FIPB Foreign Investment Promotion Council
MIGA Multilateral Investment Guarantee Agency

 

 

INDIAN PUBLIC FINANCE

Indian Public Finance

Value Added Tax

  • Under the constitution the States have the exclusive power to tax sales and purchases of goods other than newspapers
  • There are however defects of sales tax
    • It is regressive in nature. Families with low income a larger proportion of their income as sales tax.
    • Has a cascading effect – tax is collected at all stages and every time a commodity is bought or sold
    • Sales tax is easily evaded by the consumers by not asking for receipts.
  • VAT is the tax on the value added to goods in the process of production and distribution.
  • With the implementation of VAT, the origin based Central Sales Tax is phased out.
  • Introduced from April 1, 2005
  • Advantages
    • Is a neutral tax.
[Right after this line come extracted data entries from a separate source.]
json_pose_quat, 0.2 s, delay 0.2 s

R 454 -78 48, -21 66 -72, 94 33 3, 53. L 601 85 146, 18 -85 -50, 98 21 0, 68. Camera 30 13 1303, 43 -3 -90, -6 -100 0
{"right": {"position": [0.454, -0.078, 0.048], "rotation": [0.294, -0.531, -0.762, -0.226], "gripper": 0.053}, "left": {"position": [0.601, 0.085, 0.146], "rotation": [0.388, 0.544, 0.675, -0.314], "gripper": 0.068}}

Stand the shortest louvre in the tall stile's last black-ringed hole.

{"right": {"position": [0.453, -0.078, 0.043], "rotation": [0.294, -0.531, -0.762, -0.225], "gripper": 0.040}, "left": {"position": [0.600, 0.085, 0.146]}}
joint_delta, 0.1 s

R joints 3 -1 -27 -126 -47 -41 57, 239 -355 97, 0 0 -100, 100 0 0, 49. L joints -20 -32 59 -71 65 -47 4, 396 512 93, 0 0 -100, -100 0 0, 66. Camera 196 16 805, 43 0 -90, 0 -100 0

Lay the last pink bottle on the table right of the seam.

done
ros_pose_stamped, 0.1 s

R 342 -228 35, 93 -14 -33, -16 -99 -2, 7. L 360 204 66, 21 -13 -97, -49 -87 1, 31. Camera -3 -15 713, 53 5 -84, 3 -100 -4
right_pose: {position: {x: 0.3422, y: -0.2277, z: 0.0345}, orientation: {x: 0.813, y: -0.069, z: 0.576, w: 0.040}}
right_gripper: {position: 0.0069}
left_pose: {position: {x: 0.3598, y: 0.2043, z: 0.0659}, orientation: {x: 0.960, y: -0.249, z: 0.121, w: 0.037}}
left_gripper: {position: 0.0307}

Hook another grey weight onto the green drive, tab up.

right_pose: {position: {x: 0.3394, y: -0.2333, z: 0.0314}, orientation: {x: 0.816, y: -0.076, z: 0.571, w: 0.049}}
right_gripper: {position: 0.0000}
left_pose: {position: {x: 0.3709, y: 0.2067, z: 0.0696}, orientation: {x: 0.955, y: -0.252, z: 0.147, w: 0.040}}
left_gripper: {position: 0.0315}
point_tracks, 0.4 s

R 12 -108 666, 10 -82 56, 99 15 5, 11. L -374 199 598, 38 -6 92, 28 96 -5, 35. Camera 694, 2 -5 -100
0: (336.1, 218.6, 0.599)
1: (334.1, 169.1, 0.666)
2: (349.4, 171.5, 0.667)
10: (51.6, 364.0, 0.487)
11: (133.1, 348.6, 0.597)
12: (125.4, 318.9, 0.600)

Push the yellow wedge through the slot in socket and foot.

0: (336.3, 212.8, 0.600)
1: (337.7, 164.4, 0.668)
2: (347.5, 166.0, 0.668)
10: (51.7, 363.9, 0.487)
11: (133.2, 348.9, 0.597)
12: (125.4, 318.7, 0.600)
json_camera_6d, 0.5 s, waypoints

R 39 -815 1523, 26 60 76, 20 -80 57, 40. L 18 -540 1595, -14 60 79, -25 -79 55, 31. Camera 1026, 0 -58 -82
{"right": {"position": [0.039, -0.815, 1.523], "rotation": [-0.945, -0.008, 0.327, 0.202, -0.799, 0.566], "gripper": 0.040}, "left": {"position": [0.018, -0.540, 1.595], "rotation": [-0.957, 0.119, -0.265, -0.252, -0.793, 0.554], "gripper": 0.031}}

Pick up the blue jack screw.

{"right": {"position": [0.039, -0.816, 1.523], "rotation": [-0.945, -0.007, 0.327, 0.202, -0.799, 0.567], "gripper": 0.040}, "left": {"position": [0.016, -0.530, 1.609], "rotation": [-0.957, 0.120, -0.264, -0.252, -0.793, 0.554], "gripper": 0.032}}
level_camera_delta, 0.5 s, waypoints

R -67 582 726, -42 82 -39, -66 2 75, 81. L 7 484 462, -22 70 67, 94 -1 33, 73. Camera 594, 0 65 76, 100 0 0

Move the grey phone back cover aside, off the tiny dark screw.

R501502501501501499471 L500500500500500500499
Does not have a distortionary effect
    • Imposed on a large number of firms instead of at the final stage
    • Easier to enforce as tax paid by one firm is reported as a deduction by a subsequent firm
    • Difficult to evade as collection is done at different stages
    • Incentive to produce and invest more as producer goods can be easily excluded under VAT
    • Encourages exports since VAT is identifiable and fully rebated on exports
  • Difficulties in implementing
    • For collection of VAT all producers, distributers, traders and everyone in the chain of production should keep proper account of all their transactions
    • Bribing of sales tax officials to escape taxes
    • The government has to simplify VAT procedures for small traders and artisans

Goods and Services Tax

  • Has not yet been introduced because of the support of opposition in Rajya Sabha

State Finances

  • Borrowing by the State governments is subordinated to prior approval by the national government <Article 293>
  • Furthermore, State Governments are not permitted to borrow externally unlike the centre.

Public Debt

  • The aggregate stock of public debt of the Centre and States as a percentage of GDP is high (around 75 pc)
  • Unique features of public debt in India
    • States have no direct exposure to external debt
    • Almost the whole of PD is local currency denominated and held almost wholly by residents
    • The PD of both centre and states is actively managed by the RBI ensuring comfort the financial markets without any undue volatility.
    • The g-sec market has developed significantly in recent years
    • Contractual savings supplement marketable debt in financing deficits
    • Direct monetary financing of primary issues of debt has been discontinued since April 2006.